FIG. 2 is a diagram illustrating an installation example of a radiation temperature sensor.

FIG. 3 is a diagram showing a second embodiment.

FIG. 4 is a diagram showing a comparison between estimation of an external load based on radiation temperature and estimation by a conventional example.

FIG. 5 is a diagram showing a conventional example.

FIG. 6 is a diagram showing another conventional example.

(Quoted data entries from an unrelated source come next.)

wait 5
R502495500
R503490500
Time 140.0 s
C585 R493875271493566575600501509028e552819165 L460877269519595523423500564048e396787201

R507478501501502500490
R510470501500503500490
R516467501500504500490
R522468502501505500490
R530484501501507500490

FIG. 7 is an explanatory view showing the principle of air conditioning of the perimeter.

[Explanation of symbols]

 1, 31 Central monitoring device 2, 32 Control device 3 Fan coil unit 4 Fan 5 Coil 10, 40 Heat source 11 Supply piping 12 Return piping 13 Pump 14 Electric three-way valve 15 Water supply temperature sensor 16, 46 Controller 17 Expansion tank 18 Water supply switching Valve 21 External load estimation unit 22 Water supply temperature determination unit 23 Operation mode determination unit 25 Indoor temperature setting unit 26 Radiation temperature sensor 33 Air conditioner body 34 Fan 35a Cold water coil 35b Hot water coil 36 Blow-out port 37a, 37b Electric two-way valve 38a, 38b Piping 42 Ventilation temperature determination unit 45 Ventilation temperature sensor 52i, 76i Interior blowout unit 52p, 76p Perimeter blowout unit 54i, 54p Switching damper 55i, 55p Air flow control damper 56i Interior temperature controller 56p Perimey Temperature controller 57i, 78i Room temperature sensor for interior 57p, 78p Room temperature sensor for perimeter 58i Operation mode setting device 58p Operation mode selection means 59i Room temperature setting device for interior 59p Room temperature setting device for perimeter 60 Correction value setting device 80 Radiant heat detector 81 Room temperature input means 82 Perceived temperature determination input means 83 Control device

──────────────────────────────────────────────────続 き Continuation of front page (56) References JP-A-2-110241 (JP, A) JP-A-61-213543 (JP, A) JP-A-7-110155 (JP, A) JP-A 53-110 70536 (JP, A) (58) Field surveyed (Int. Cl. ⁶ , DB name) F24F 11/02

Claims (3)

(57) [Claims] 1. A method for controlling a perimeter air conditioner having an outlet directed to a perimeter zone at an outer peripheral portion in a room and performing air conditioning based on a room temperature set value, wherein a radiation temperature of a perimeter surface is measured on an outer wall. Measuring, determining an external load estimated value based on the radiation temperature and the indoor temperature set value, determining a heat medium temperature set value based on the external load estimated value, and controlling the heat medium temperature. A method for controlling a perimeter air conditioner. 2. The method for controlling a perimeter air conditioner according to claim 1, wherein the perimeter air conditioner includes a fan coil unit, and the heat medium is water supply to a coil of the fan coil unit. 3. A control system for a perimeter air conditioner for performing air conditioning with an air outlet toward a perimeter zone at an outer peripheral portion in a room, comprising a room temperature setting means and a perimeter installed on a ceiling of the perimeter zone and mounted on an outer wall. A radiation temperature sensor for measuring the radiation temperature of the surface, an external load estimating means for calculating an external load estimation value based on the radiation temperature and the indoor temperature set value, and a relationship between the water supply or the blast temperature set value for the external load being determined in advance. Heat medium temperature setting means that is stored and determines a water or air temperature set value from the external load estimated value, and has a heat medium temperature control means that controls water or air temperature based on the heat medium temperature set value. Characteristic perimeter air conditioner control system.